La question des enclaves pourrait-elle rester en suspens longtemps ? La question mérite d’être posée. L’expérience d’autres pays montre toutefois que de telles questions « suspendues » peuvent traîner des décennies sans empêcher de bâtir des relations, voire de coopérer dans d’autres domaines.
Mais il existe des « écueils » bien plus sérieux. En Arménie, on continue d’accuser l’Azerbaïdjan d’une « occupation » mythique d’un prétendu territoire souverain arménien près de la ville de Djermouk (nom historique – Istisu, Eau chaude) lors des affrontements frontaliers provoqués par l’Arménie. Et, semble-t-il, c’est précisément à cela que N. Pachinian faisait allusion. Reste que la question de savoir si ces territoires sont réellement « souverainement arméniens » est très discutable. Déjà à l’époque de l’URSS, lorsque les frontières n’étaient pas matérialisées sur le terrain, la RSS d’Arménie procédait à une appropriation systématique de territoires azerbaïdjanais. Et si cela était plus difficile avec les villages, la prise de pâturages et de terres « non utilisées » avançait, elle, très activement.

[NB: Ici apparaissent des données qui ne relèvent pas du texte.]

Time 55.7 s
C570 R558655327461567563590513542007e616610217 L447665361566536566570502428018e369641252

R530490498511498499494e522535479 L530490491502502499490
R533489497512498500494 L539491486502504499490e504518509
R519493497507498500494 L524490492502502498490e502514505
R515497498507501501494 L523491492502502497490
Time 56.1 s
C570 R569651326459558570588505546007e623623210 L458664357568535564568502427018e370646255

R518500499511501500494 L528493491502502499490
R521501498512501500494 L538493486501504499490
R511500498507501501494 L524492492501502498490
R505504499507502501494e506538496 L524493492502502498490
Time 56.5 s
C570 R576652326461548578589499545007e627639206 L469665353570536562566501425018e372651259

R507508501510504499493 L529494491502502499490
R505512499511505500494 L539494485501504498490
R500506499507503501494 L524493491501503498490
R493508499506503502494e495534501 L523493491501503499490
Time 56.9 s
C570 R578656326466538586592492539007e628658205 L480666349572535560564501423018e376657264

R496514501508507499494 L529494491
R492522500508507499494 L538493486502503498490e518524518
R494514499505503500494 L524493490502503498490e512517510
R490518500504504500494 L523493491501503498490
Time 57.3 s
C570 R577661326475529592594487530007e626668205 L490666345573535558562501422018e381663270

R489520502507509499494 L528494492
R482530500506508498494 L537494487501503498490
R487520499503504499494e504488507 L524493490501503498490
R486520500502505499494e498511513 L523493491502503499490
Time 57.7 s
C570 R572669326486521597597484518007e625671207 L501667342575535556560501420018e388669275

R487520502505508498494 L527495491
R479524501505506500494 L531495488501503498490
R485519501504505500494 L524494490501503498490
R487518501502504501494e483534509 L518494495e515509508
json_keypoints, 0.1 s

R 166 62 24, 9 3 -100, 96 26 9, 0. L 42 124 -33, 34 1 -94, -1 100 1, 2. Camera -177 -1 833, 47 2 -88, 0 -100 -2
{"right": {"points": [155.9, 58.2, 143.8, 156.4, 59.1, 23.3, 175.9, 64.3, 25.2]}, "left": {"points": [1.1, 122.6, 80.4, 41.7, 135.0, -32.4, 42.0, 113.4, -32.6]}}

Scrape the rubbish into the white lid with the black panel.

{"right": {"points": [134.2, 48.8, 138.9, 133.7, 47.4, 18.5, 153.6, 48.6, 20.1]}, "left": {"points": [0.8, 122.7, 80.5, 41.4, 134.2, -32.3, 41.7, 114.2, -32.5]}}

Pendant l’occupation des territoires azerbaïdjanais, on se souciait encore moins de la frontière. Aujourd’hui, ces territoires doivent être restitués. Il suffit de se rappeler la première expérience de délimitation sous contrôle russe, près du point où se rejoignent les frontières de l’Azerbaïdjan, de l’Iran et de l’Arménie : là, à la suite de la délimitation, l’Azerbaïdjan a récupéré la moitié du village de Chournoukh, des hauteurs stratégiques et une section de la route Erevan–Meghri dans le district de Goubadly… Il n’est pas difficile d’imaginer qu’ailleurs sur la frontière, la situation soit similaire. Et l’Azerbaïdjan maîtrise parfaitement le travail cartographique. Si l’Arménie, comme le laissent entendre certaines allusions, exige de « restituer » ce qui ne lui appartient pas dans la région du lac Garaguél ou du volcan Benyuk Ichygly, les conséquences pourraient être bien plus dramatiques. Il semble qu’en Arménie, on soit loin d’être prêt à une paix véritable et à l’abandon des revendications territoriales, même à petite échelle.